Exploring the Potential of Wireless-enabled Multi-Chip AI Accelerators
Emmanuel Irabor, Mariam Musavi, Abhijit Das, Sergi Abadal
TL;DR
The paper examines inter-chiplet data movement bottlenecks (NoP) in scalable multi-chip AI accelerators and proposes wireless interconnects as a flexible complement to wired NoP. It extends the GEMINI workload-mapping framework with a wireless channel to evaluate how wireless links can alleviate bottlenecks for optimally mapped workloads. Through a wireless-enabled extension, decision criteria, and simulator modifications, the study demonstrates that wireless interconnects can deliver meaningful speedups, with performance gains sensitive to load-balancing between wired and wireless planes. The work highlights a viable path to increase throughput and versatility in chiplet-based AI accelerators and informs future design choices for wireless versus wired interconnect trade-offs.
Abstract
The insatiable appetite of Artificial Intelligence (AI) workloads for computing power is pushing the industry to develop faster and more efficient accelerators. The rigidity of custom hardware, however, conflicts with the need for scalable and versatile architectures capable of catering to the needs of the evolving and heterogeneous pool of Machine Learning (ML) models in the literature.
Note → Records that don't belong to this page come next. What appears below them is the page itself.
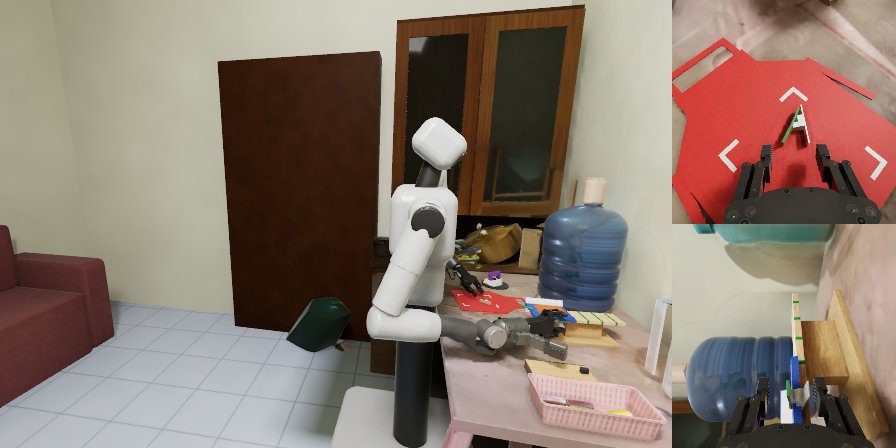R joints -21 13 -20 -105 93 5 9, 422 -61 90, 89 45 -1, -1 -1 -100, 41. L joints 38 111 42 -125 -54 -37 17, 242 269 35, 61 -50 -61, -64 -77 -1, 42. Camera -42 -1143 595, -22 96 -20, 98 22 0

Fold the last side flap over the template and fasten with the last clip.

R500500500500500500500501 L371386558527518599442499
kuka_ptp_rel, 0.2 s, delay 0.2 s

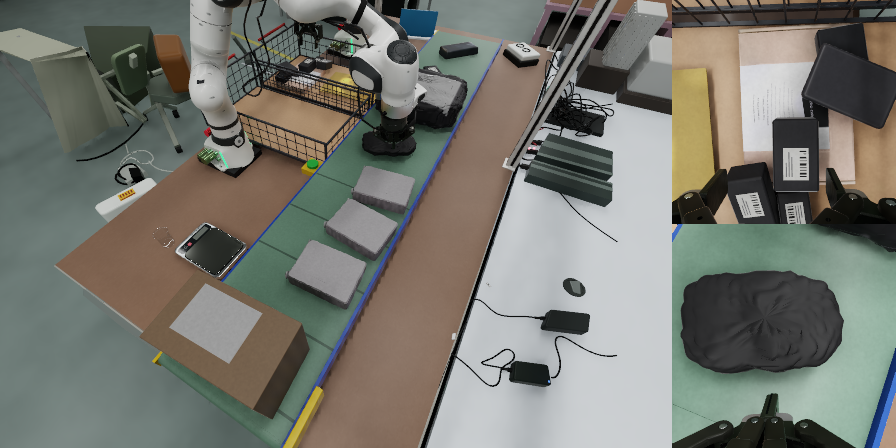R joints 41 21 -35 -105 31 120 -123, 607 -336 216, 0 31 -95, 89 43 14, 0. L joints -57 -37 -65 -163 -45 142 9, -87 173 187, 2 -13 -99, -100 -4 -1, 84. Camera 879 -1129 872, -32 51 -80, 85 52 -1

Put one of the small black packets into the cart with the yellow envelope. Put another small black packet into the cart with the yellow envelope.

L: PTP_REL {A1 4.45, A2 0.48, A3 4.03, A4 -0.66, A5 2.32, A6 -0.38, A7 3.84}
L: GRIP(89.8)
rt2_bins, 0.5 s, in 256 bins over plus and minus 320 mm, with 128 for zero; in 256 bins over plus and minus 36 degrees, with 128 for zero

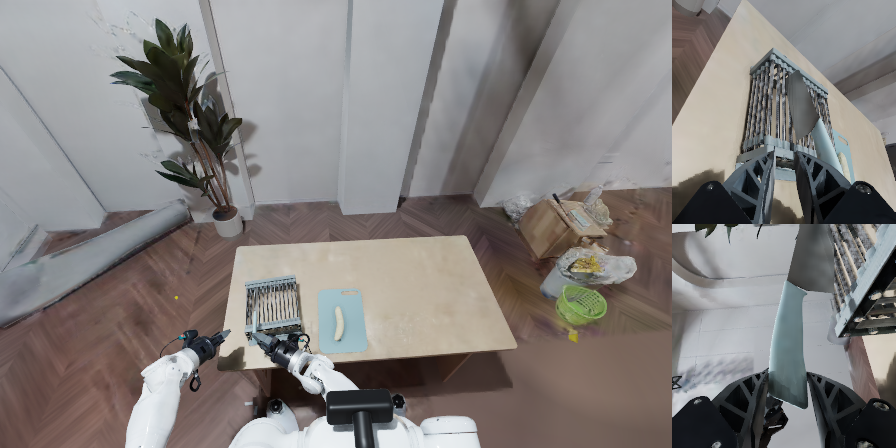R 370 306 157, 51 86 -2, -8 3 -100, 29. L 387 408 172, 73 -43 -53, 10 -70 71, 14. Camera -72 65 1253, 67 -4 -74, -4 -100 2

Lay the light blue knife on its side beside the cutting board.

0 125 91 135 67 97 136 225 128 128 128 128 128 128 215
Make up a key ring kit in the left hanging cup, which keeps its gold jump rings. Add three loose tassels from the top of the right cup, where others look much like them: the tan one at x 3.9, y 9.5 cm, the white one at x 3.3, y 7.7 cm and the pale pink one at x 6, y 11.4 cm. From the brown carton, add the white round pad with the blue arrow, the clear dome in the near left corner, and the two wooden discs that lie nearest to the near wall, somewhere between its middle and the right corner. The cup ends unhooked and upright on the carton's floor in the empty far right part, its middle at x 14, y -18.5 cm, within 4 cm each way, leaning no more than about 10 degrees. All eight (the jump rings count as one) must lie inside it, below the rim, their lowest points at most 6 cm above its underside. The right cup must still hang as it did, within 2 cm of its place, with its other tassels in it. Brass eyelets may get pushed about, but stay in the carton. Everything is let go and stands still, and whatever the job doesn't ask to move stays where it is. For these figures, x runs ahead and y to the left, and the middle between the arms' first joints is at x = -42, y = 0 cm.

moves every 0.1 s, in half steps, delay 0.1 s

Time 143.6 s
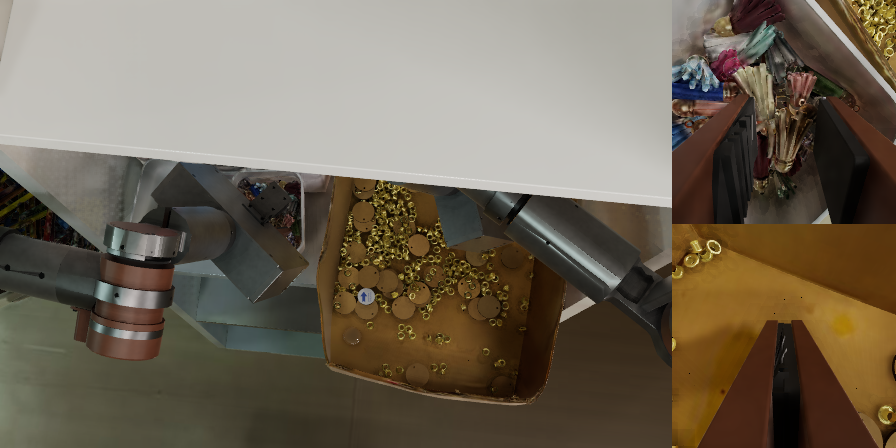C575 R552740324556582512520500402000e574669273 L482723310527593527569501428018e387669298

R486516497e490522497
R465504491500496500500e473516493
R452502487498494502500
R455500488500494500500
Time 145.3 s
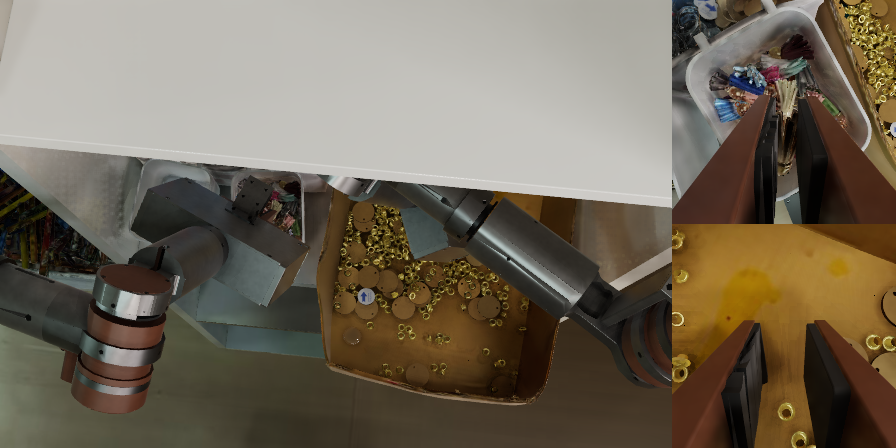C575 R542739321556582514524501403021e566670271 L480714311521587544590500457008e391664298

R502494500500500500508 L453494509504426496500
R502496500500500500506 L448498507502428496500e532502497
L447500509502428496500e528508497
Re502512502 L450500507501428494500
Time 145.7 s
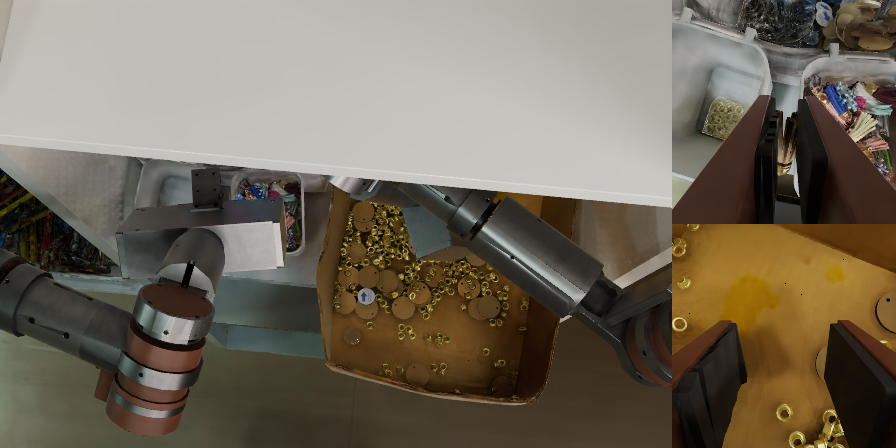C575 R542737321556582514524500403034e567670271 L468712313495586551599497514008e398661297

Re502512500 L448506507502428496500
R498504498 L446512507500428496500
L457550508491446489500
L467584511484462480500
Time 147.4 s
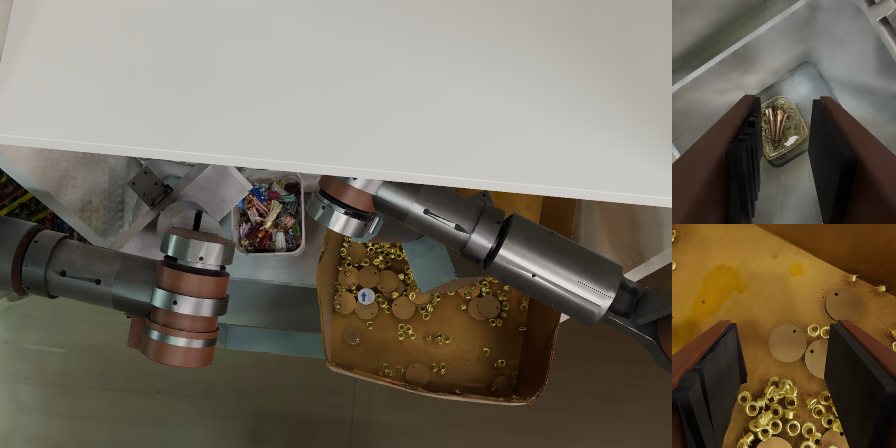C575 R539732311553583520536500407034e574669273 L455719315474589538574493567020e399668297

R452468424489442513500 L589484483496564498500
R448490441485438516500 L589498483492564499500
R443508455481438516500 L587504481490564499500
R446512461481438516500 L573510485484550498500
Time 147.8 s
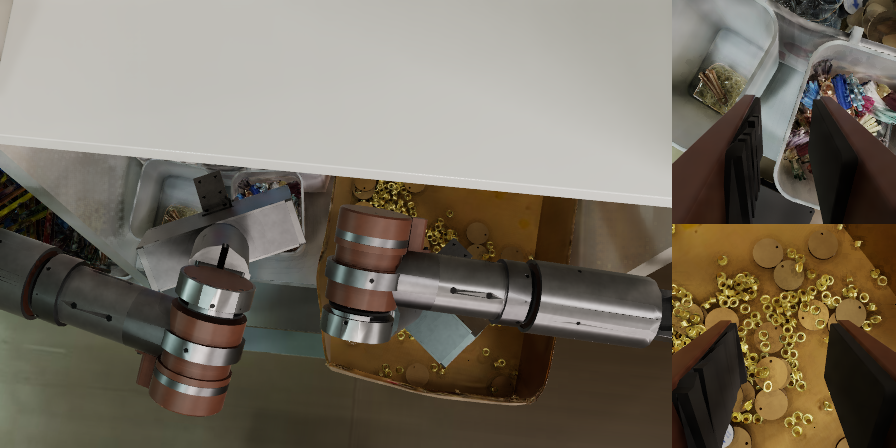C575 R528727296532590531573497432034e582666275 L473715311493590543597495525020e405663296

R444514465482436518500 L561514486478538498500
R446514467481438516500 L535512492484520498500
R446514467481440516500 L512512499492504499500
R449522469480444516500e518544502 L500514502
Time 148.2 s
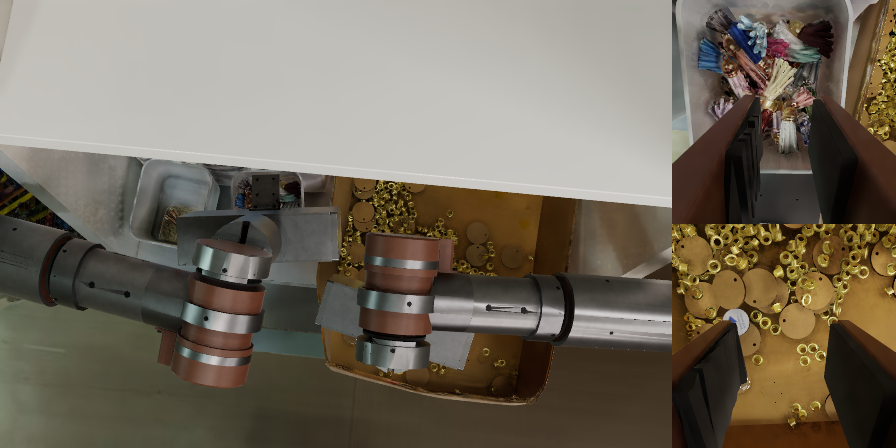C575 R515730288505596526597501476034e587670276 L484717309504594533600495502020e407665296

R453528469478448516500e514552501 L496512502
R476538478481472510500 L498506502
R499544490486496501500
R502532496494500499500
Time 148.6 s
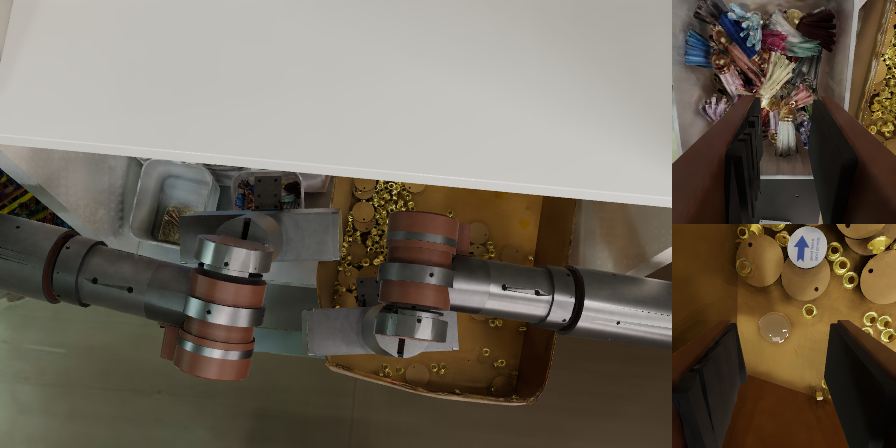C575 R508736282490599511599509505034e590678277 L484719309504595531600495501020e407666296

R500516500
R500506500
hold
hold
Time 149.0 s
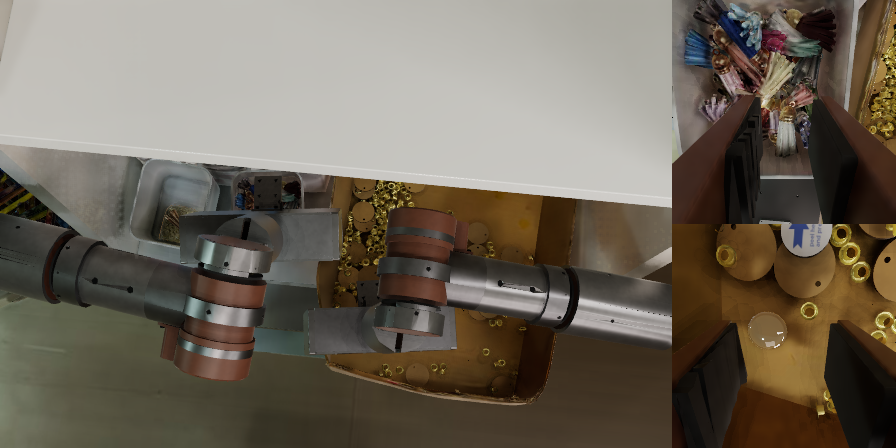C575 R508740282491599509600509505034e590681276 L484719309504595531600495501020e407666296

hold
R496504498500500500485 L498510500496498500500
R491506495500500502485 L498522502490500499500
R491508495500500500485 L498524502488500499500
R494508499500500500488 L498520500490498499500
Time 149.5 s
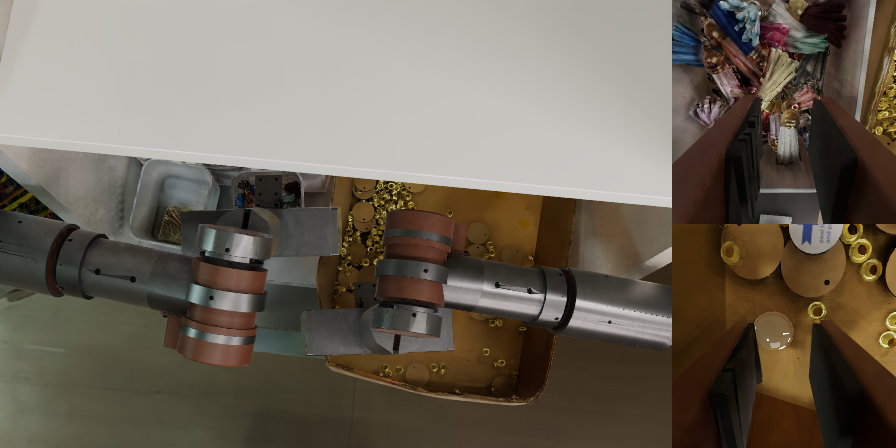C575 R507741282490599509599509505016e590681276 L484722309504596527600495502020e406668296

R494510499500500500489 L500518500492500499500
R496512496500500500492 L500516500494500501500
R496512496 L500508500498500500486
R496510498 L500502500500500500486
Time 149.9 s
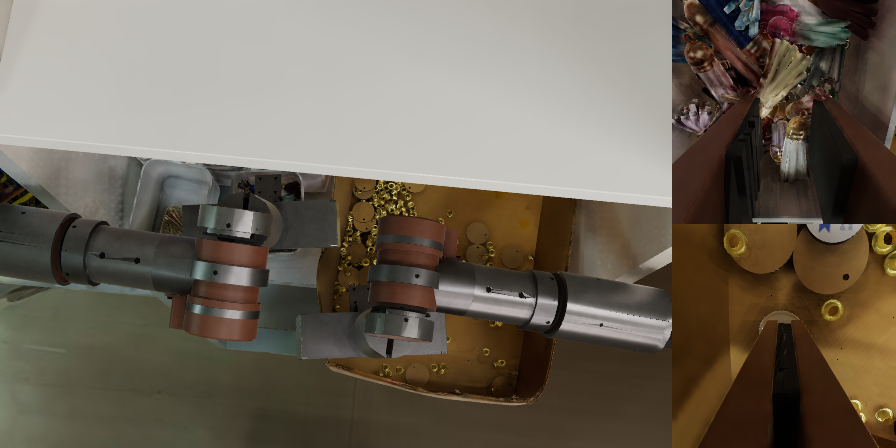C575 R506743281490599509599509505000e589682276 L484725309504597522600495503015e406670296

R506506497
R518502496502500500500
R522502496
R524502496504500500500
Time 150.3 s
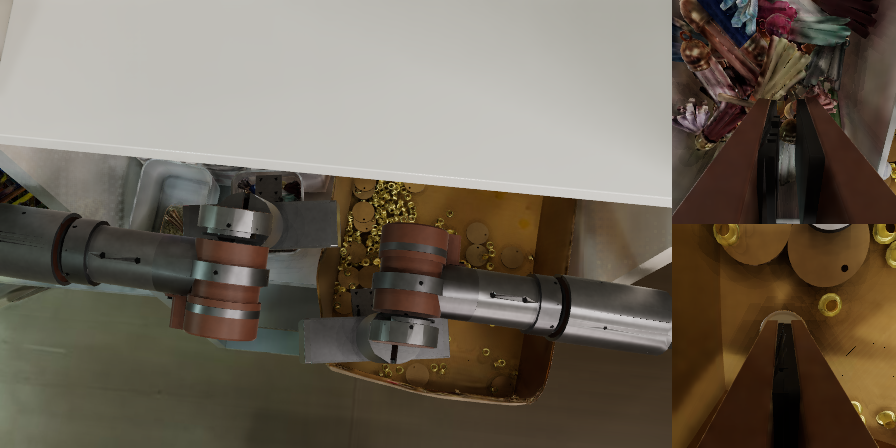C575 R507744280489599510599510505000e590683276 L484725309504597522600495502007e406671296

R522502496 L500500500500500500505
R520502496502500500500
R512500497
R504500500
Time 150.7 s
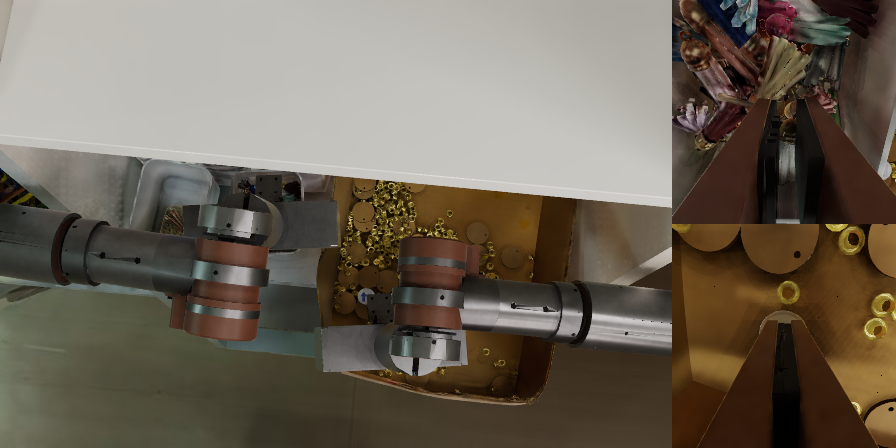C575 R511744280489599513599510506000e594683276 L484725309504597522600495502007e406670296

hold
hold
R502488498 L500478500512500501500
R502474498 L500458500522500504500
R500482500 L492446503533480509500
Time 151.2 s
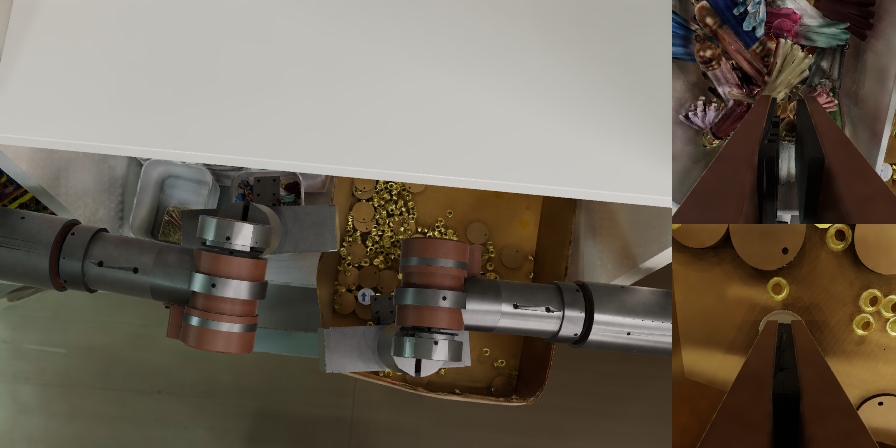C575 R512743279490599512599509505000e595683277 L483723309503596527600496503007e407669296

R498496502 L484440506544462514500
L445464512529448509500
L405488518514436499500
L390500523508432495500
In this context, multi-chiplet architectures assembling multiple (perhaps heterogeneous) accelerators are an appealing option that is unfortunately hindered by the still rigid and inefficient chip-to-chip interconnects. In this paper, we explore the potential of wireless technology as a complement to existing wired interconnects in this multi-chiplet approach. Using an evaluation framework from the state-of-the-art, we show that wireless interconnects can lead to speedups of 10% on average and 20% maximum. We also highlight the importance of load balancing between the wired and wireless interconnects, which will be further explored in future work.